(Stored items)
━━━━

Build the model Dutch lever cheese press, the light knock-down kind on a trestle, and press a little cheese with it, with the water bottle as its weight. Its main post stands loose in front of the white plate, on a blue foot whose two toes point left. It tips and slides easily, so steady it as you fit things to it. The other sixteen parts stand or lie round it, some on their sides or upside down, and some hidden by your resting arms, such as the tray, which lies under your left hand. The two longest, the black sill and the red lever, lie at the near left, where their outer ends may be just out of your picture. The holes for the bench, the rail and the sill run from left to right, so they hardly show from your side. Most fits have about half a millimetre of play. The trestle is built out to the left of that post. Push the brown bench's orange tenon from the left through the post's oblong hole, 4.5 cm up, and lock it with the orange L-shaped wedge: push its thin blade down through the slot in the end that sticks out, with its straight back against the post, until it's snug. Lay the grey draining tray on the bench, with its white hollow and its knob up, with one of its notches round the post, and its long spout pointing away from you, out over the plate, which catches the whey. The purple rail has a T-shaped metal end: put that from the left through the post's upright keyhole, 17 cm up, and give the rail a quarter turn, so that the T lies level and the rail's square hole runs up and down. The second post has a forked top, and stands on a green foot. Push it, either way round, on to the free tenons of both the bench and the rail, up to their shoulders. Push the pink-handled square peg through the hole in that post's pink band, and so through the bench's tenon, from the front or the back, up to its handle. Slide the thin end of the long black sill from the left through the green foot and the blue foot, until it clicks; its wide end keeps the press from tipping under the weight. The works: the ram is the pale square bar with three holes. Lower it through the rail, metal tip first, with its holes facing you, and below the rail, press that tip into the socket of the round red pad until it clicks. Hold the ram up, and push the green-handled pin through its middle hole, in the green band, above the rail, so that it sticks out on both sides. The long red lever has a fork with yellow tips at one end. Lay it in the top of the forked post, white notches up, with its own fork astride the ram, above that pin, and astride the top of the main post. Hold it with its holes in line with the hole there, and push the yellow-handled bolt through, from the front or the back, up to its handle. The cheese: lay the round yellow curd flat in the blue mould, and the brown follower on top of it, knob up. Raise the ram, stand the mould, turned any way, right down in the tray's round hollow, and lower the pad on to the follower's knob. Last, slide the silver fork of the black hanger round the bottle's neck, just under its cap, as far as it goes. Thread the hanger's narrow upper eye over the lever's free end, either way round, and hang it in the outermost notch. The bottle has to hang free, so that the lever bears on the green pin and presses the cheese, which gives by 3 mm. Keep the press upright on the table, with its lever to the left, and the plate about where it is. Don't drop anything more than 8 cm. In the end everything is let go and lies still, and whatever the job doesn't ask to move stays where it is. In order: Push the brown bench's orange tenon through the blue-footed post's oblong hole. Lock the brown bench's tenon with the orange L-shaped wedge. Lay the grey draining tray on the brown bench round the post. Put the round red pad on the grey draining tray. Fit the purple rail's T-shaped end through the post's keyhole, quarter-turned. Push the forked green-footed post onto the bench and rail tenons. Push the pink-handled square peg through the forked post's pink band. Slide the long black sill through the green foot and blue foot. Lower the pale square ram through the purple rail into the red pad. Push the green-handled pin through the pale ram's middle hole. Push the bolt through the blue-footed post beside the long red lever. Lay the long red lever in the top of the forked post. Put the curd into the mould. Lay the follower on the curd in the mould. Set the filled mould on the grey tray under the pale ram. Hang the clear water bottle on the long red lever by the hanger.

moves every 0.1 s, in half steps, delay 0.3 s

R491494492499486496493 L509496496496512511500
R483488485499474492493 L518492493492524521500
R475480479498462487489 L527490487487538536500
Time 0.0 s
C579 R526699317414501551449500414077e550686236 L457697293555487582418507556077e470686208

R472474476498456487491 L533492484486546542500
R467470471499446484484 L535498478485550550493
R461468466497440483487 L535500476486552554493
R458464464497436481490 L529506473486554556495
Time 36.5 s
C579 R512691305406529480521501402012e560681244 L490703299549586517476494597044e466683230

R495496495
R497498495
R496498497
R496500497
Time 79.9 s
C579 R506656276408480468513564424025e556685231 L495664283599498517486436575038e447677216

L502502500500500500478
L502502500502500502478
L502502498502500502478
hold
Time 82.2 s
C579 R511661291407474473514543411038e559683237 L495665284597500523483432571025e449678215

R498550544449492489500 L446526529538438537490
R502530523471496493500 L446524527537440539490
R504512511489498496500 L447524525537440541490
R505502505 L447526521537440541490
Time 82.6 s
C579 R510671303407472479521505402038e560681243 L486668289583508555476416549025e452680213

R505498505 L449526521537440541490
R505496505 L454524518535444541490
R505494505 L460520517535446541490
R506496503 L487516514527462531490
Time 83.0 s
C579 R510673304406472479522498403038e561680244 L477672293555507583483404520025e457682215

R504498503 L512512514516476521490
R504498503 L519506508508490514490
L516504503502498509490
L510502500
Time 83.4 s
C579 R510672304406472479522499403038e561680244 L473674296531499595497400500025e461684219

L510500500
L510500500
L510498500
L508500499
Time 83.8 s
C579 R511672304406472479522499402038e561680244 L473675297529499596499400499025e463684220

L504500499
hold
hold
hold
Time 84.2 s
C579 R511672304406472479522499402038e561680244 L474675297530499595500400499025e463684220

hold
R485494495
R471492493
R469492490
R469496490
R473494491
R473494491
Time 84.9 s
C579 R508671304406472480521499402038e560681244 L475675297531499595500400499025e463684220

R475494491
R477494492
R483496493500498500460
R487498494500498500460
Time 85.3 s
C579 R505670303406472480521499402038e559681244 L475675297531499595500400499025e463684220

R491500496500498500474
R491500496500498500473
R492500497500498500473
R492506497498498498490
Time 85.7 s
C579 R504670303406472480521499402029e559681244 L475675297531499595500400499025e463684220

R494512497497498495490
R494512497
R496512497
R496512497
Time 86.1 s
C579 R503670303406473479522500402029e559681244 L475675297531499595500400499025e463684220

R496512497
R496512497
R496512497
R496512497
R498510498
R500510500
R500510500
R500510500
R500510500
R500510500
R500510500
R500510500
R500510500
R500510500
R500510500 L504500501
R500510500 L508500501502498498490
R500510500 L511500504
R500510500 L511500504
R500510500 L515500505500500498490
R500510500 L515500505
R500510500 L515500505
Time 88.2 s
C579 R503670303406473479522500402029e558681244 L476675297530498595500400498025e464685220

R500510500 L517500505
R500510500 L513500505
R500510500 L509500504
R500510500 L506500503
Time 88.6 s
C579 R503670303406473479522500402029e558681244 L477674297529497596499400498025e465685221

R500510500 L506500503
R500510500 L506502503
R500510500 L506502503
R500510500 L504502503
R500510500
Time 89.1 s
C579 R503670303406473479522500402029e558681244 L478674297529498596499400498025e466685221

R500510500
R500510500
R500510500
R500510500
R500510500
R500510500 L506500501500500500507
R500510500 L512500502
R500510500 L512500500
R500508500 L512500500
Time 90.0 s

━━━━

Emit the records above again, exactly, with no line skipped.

Build the model Dutch lever cheese press, the light knock-down kind on a trestle, and press a little cheese with it, with the water bottle as its weight. Its main post stands loose in front of the white plate, on a blue foot whose two toes point left. It tips and slides easily, so steady it as you fit things to it. The other sixteen parts stand or lie round it, some on their sides or upside down, and some hidden by your resting arms, such as the tray, which lies under your left hand. The two longest, the black sill and the red lever, lie at the near left, where their outer ends may be just out of your picture. The holes for the bench, the rail and the sill run from left to right, so they hardly show from your side. Most fits have about half a millimetre of play. The trestle is built out to the left of that post. Push the brown bench's orange tenon from the left through the post's oblong hole, 4.5 cm up, and lock it with the orange L-shaped wedge: push its thin blade down through the slot in the end that sticks out, with its straight back against the post, until it's snug. Lay the grey draining tray on the bench, with its white hollow and its knob up, with one of its notches round the post, and its long spout pointing away from you, out over the plate, which catches the whey. The purple rail has a T-shaped metal end: put that from the left through the post's upright keyhole, 17 cm up, and give the rail a quarter turn, so that the T lies level and the rail's square hole runs up and down. The second post has a forked top, and stands on a green foot. Push it, either way round, on to the free tenons of both the bench and the rail, up to their shoulders. Push the pink-handled square peg through the hole in that post's pink band, and so through the bench's tenon, from the front or the back, up to its handle. Slide the thin end of the long black sill from the left through the green foot and the blue foot, until it clicks; its wide end keeps the press from tipping under the weight. The works: the ram is the pale square bar with three holes. Lower it through the rail, metal tip first, with its holes facing you, and below the rail, press that tip into the socket of the round red pad until it clicks. Hold the ram up, and push the green-handled pin through its middle hole, in the green band, above the rail, so that it sticks out on both sides. The long red lever has a fork with yellow tips at one end. Lay it in the top of the forked post, white notches up, with its own fork astride the ram, above that pin, and astride the top of the main post. Hold it with its holes in line with the hole there, and push the yellow-handled bolt through, from the front or the back, up to its handle. The cheese: lay the round yellow curd flat in the blue mould, and the brown follower on top of it, knob up. Raise the ram, stand the mould, turned any way, right down in the tray's round hollow, and lower the pad on to the follower's knob. Last, slide the silver fork of the black hanger round the bottle's neck, just under its cap, as far as it goes. Thread the hanger's narrow upper eye over the lever's free end, either way round, and hang it in the outermost notch. The bottle has to hang free, so that the lever bears on the green pin and presses the cheese, which gives by 3 mm. Keep the press upright on the table, with its lever to the left, and the plate about where it is. Don't drop anything more than 8 cm. In the end everything is let go and lies still, and whatever the job doesn't ask to move stays where it is. In order: Push the brown bench's orange tenon through the blue-footed post's oblong hole. Lock the brown bench's tenon with the orange L-shaped wedge. Lay the grey draining tray on the brown bench round the post. Put the round red pad on the grey draining tray. Fit the purple rail's T-shaped end through the post's keyhole, quarter-turned. Push the forked green-footed post onto the bench and rail tenons. Push the pink-handled square peg through the forked post's pink band. Slide the long black sill through the green foot and blue foot. Lower the pale square ram through the purple rail into the red pad. Push the green-handled pin through the pale ram's middle hole. Push the bolt through the blue-footed post beside the long red lever. Lay the long red lever in the top of the forked post. Put the curd into the mould. Lay the follower on the curd in the mould. Set the filled mould on the grey tray under the pale ram. Hang the clear water bottle on the long red lever by the hanger.

moves every 0.1 s, in half steps, delay 0.3 s

R491494492499486496493 L509496496496512511500
R483488485499474492493 L518492493492524521500
R475480479498462487489 L527490487487538536500
Time 0.0 s
C579 R526699317414501551449500414077e550686236 L457697293555487582418507556077e470686208

R472474476498456487491 L533492484486546542500
R467470471499446484484 L535498478485550550493
R461468466497440483487 L535500476486552554493
R458464464497436481490 L529506473486554556495
Time 36.5 s
C579 R512691305406529480521501402012e560681244 L490703299549586517476494597044e466683230

R495496495
R497498495
R496498497
R496500497
Time 79.9 s
C579 R506656276408480468513564424025e556685231 L495664283599498517486436575038e447677216

L502502500500500500478
L502502500502500502478
L502502498502500502478
hold
Time 82.2 s
C579 R511661291407474473514543411038e559683237 L495665284597500523483432571025e449678215

R498550544449492489500 L446526529538438537490
R502530523471496493500 L446524527537440539490
R504512511489498496500 L447524525537440541490
R505502505 L447526521537440541490
Time 82.6 s
C579 R510671303407472479521505402038e560681243 L486668289583508555476416549025e452680213

R505498505 L449526521537440541490
R505496505 L454524518535444541490
R505494505 L460520517535446541490
R506496503 L487516514527462531490
Time 83.0 s
C579 R510673304406472479522498403038e561680244 L477672293555507583483404520025e457682215

R504498503 L512512514516476521490
R504498503 L519506508508490514490
L516504503502498509490
L510502500
Time 83.4 s
C579 R510672304406472479522499403038e561680244 L473674296531499595497400500025e461684219

L510500500
L510500500
L510498500
L508500499
Time 83.8 s
C579 R511672304406472479522499402038e561680244 L473675297529499596499400499025e463684220

L504500499
hold
hold
hold
Time 84.2 s
C579 R511672304406472479522499402038e561680244 L474675297530499595500400499025e463684220

hold
R485494495
R471492493
R469492490
R469496490
R473494491
R473494491
Time 84.9 s
C579 R508671304406472480521499402038e560681244 L475675297531499595500400499025e463684220

R475494491
R477494492
R483496493500498500460
R487498494500498500460
Time 85.3 s
C579 R505670303406472480521499402038e559681244 L475675297531499595500400499025e463684220

R491500496500498500474
R491500496500498500473
R492500497500498500473
R492506497498498498490
Time 85.7 s
C579 R504670303406472480521499402029e559681244 L475675297531499595500400499025e463684220

R494512497497498495490
R494512497
R496512497
R496512497
Time 86.1 s
C579 R503670303406473479522500402029e559681244 L475675297531499595500400499025e463684220

R496512497
R496512497
R496512497
R496512497
R498510498
R500510500
R500510500
R500510500
R500510500
R500510500
R500510500
R500510500
R500510500
R500510500
R500510500 L504500501
R500510500 L508500501502498498490
R500510500 L511500504
R500510500 L511500504
R500510500 L515500505500500498490
R500510500 L515500505
R500510500 L515500505
Time 88.2 s
C579 R503670303406473479522500402029e558681244 L476675297530498595500400498025e464685220

R500510500 L517500505
R500510500 L513500505
R500510500 L509500504
R500510500 L506500503
Time 88.6 s
C579 R503670303406473479522500402029e558681244 L477674297529497596499400498025e465685221

R500510500 L506500503
R500510500 L506502503
R500510500 L506502503
R500510500 L504502503
R500510500
Time 89.1 s
C579 R503670303406473479522500402029e558681244 L478674297529498596499400498025e466685221

R500510500
R500510500
R500510500
R500510500
R500510500
R500510500 L506500501500500500507
R500510500 L512500502
R500510500 L512500500
R500508500 L512500500
Time 90.0 s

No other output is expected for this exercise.